Herbalife Ltd. (NYSE:HLF) shares have been halted today at $38.39 for some big news. People familiar with the matter told the New York Times that accounting firm KPMG would have to resign as the auditor of Herbalife Ltd. (NYSE:HLF).
Yesterday, the accounting firm fired a senior partner for providing insider information to an unnamed person who then traded shares of many West Coast companies.
However, KPMG didn’t name the senior partner it fired yesterday. The firm also didn’t disclosed the names of companies whose information was disclosed by its senior partner.
In a late development, Herb Greenberg said that Herbalife Ltd. (NYSE:HLF) shares were not halted due to KPMG’s announcement. Greenberg said if the hault for Herbalife Ltd (NYSE:HLF) is because of its the auditor’s resignation – the stock should have reopened as the news seeped out. But the stock hasn’t opened yet.
The resignation of KPMG is in no way related to Herbalife Ltd. (NYSE:HLF). So, why would it matter one way or the other to Herbalife shareholders? For several months Herbalife has been the center of battle between hedge fund titans.
On one side, Bill Ackman has taken a big short position in the company, calling it a pyramid scheme and predicting that the nutritional supplement maker would eventually collapse. On the other side, there is Carl Icahn and Dan Loeb who have backed the stock. In fact, Icahn has now become the largest shareholder in Herbalife Ltd. (NYSE:HLF).

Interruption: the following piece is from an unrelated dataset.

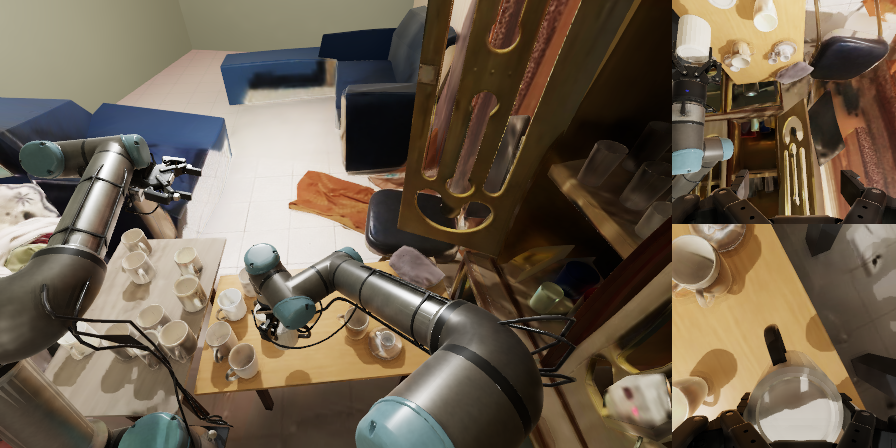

When the stock was halted, there were speculations that Carl Icahn might increase his stake. However, the actual case remains a mystery.

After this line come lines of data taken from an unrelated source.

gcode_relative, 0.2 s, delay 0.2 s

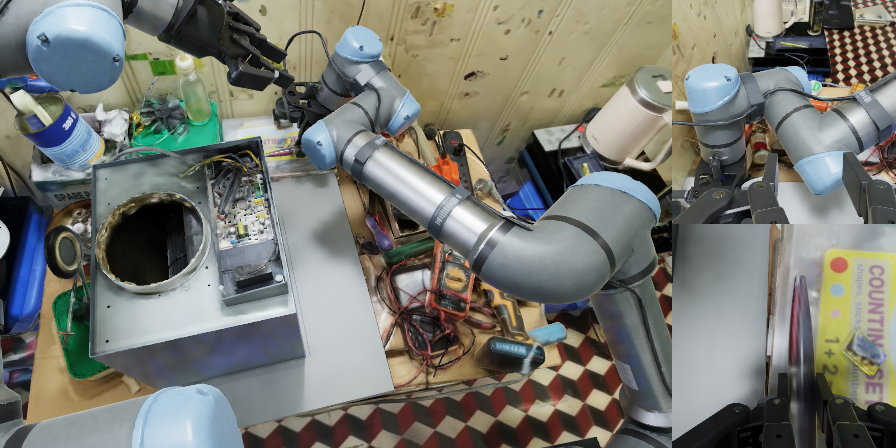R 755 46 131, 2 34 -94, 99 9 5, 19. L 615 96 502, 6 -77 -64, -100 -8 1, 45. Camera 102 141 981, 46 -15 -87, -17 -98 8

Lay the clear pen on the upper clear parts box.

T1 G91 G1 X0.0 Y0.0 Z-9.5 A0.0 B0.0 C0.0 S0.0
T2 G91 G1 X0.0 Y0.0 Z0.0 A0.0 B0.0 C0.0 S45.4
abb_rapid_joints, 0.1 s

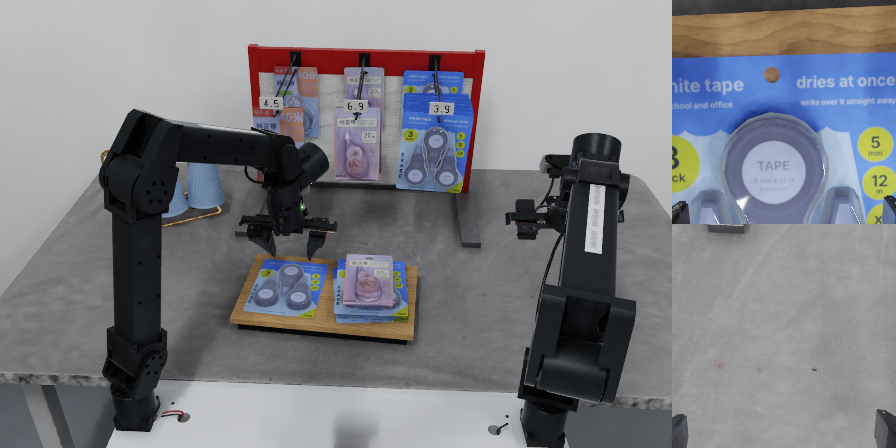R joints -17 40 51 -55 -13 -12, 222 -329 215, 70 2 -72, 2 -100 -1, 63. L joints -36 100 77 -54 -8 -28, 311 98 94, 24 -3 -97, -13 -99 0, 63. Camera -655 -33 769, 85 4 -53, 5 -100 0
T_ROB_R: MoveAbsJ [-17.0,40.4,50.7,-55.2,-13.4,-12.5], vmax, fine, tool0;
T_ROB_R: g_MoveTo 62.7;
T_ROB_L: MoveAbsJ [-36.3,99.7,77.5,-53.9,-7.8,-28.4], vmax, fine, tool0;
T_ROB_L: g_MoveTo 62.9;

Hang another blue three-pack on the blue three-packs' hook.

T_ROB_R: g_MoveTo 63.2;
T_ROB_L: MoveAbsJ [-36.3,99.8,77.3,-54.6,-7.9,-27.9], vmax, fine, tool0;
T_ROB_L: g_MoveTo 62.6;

Bill Ackman recently ousted Ron Johnson, the chief executive officer of the struggling retailer and rehired Mike Ullman whom he had fired in November 2011. Now his another big bet Herbalife Ltd. (NYSE:HLF) is on the line.
UPDATE 10:39 AM EST: According to Business Insider, the KPMG senior partner was allegedly leaking information to someone. That third party is not Bill Ackman or Carl Icahn. So, who is it?